Id. at 466. We find no error in this portion of the Commission’s order.
The Utilities Commission was, of course, created by the General Assembly. In fixing rates to be charged by utilities, it exercises a legislative function and has no authority other than that given to it by the Legislature. Utilities Comm. v. Edmisten, supra, and cases there cited. G.S. 62430(a) places upon the Com
*245 mission the burden of making, fixing, establishing, or allowing “just and reasonable rates for all public utilities subject to its jurisdiction,” and G.S. 62-94(e) provides that “[u]pon any appeal, the rates fixed ... by the Commission under the provisions of this Chapter shall be prima facie just and reasonable.” The Commission as fact finder, determines the credibility of the evidence, and its findings of fact “which are supported by competent, material and substantial evidence, are conclusive”, and we are bound by them. Utilities Comm. v. Telephone Co., 281 N.C. 318, 336, 189 S.E. 2d 705, 717 (1972). This Court may not substitute its judgment, either with respect to factual disputes or policy disagreements, for that of the Commission. See Utilities Comm. v. Edmisten, 291 N.C. 424, 230 S.E. 2d 647 (1976); State ex rel. Duke Power Co., 285 N.C. 377, 206 S.E. 2d 269 (1974); State ex rel. Utilities Comm. v. City of Durham, 282 N.C. 308, 193 S.E. 2d 95 (1972).The burden of showing the impropriety of rates established by the Commission lies with the party alleging such error. See Utilities Commission v. Light Co. and Utilities Commission v. Carolinas Committee, 250 N.C. 421, 109 S.E. 2d 253 (1959). The rate order of the Commission will be affirmed if upon consideration of the whole record we find that the Commission’s decision is not affected by error of law and the facts found by the Commission are supported by competent, material and substantial evidence, taking into account any contradictory evidence or evidence from which conflicting inferences could be drawn. See Utilities Comm. v. Springdale Estates Assoc., 46 N.C. App. 488, 265 S.E. 2d 647 (1980).

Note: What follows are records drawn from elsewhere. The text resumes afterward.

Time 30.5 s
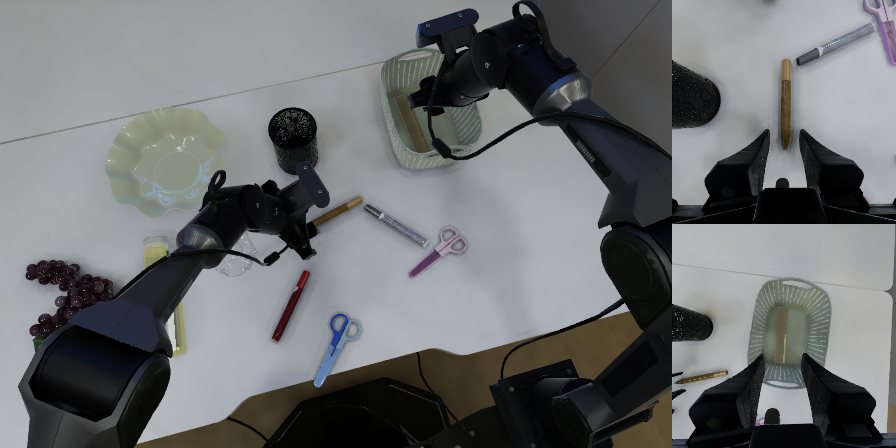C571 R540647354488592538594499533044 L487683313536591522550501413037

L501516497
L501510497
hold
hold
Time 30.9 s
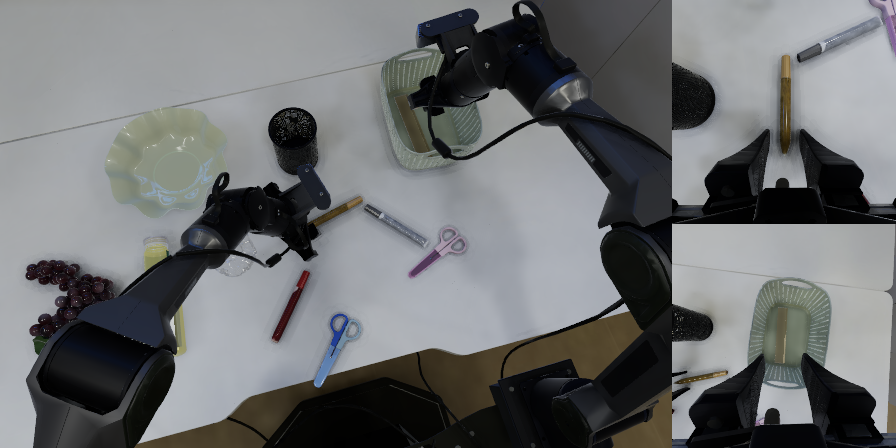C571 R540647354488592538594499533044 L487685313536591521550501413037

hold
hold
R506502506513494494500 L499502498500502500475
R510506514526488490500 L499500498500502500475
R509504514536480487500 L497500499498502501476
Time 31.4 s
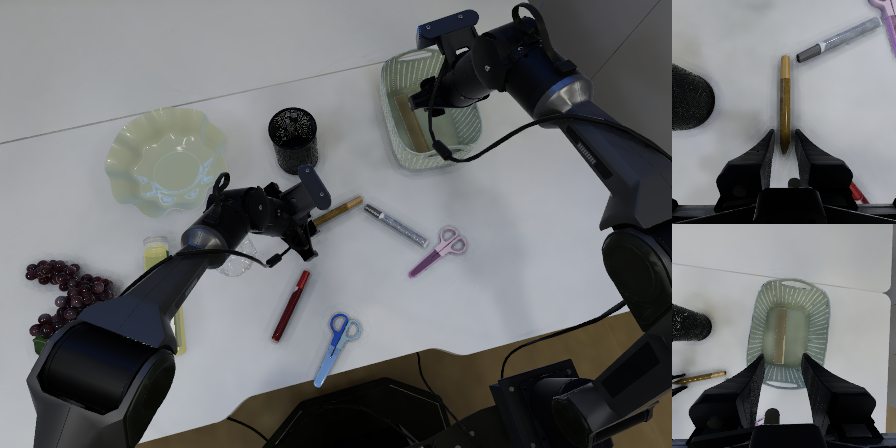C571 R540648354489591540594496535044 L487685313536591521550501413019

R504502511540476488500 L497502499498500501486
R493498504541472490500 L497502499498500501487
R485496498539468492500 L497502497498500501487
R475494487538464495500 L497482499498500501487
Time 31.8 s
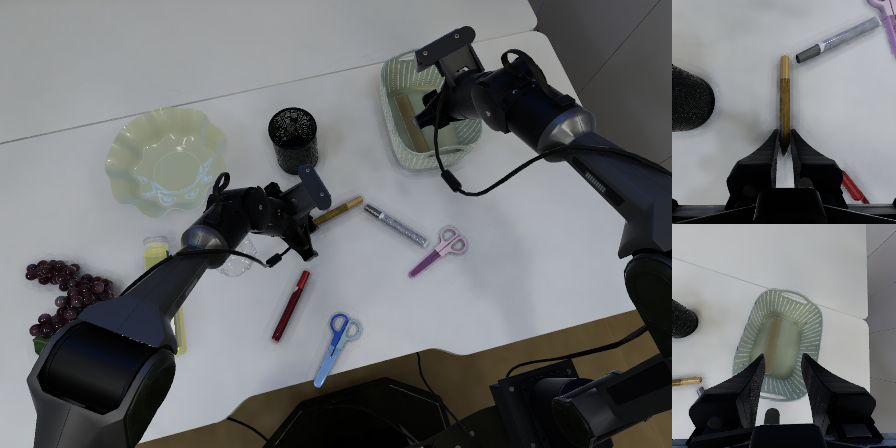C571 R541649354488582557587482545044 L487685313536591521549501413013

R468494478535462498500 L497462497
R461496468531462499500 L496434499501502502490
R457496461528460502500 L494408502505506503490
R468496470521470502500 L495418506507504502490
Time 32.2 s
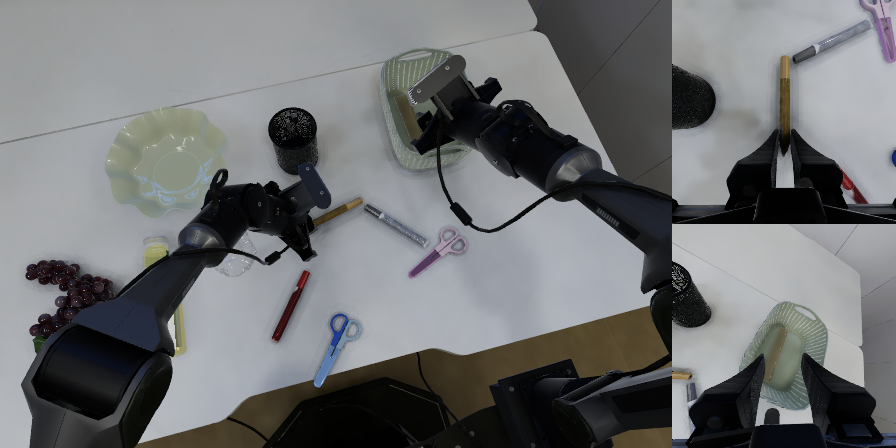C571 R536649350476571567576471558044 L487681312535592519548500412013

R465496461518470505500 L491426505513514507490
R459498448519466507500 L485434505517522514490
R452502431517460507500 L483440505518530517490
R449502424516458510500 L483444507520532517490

Utilities Commission v. Duke Power Co., 305 N.C. 1, 10, 287 S.E. 2d 786, 792 (1982).
Adhering to those fundamental legal principles in applying the statutory provisions to the issues brought forward in this appeal, we are unable to find reversible error.
The Commission included the Roxboro Unit No. 4 at $123,565,000. CP&L’s evidence placed cost of construction at $204,619,000. The Public Staffs witness Lam recommended that the unit be valued at $194,447,880. His value was reduced because, in his opinion, if the higher value were used, the plant should be able to produce 720 MW reliably, whereas the evidence is that it is a 650 MW plant. Appellant TMA concedes in its brief
*246 that “the Commission properly allowed an adjustment to CP&L’s rate base in the amount of $123,565,000” for the increase in plant cost caused by Roxboro Unit No. 4 and further that the Commission made adjustments to increase depreciation expense, depreciation reserve, and operating expenses associated with Roxboro Unit No. 4. Intervenor appellants argue, however, that the Commission was required to and did not make matching adjustments for revenue increase, decreased fuel expenses resulting from the plant’s greater efficiency, lowered operating and maintenance expenses resulting from Roxboro No. 4’s displacement of older plants with higher maintenance costs.As is usually the case in proceedings of this type, the evidence is, of course, voluminous. The record and briefs comprise more than 700 pages. Our examination of the evidence leads us to the conclusion that a real effort was made properly to match all items in the cost of service study. There was no specific evidence with respect to how much, if any, the revenues of the Company would be increased by reason of inclusion of Roxboro Unit No. 4. There was testimony that the plant would not produce new customers. While Intervenor’s expert witnesses seemed to agree that matching should apply to Roxboro No. 4, there was simply no specific evidence with respect to figures to rebut the evidence of CP&L. With respect to the decreased fuel cost, obviously under the statutory scheme of rate setting in effect at the time, any savings in fuel cost would be taken into account in a fuel cost adjustment proceeding.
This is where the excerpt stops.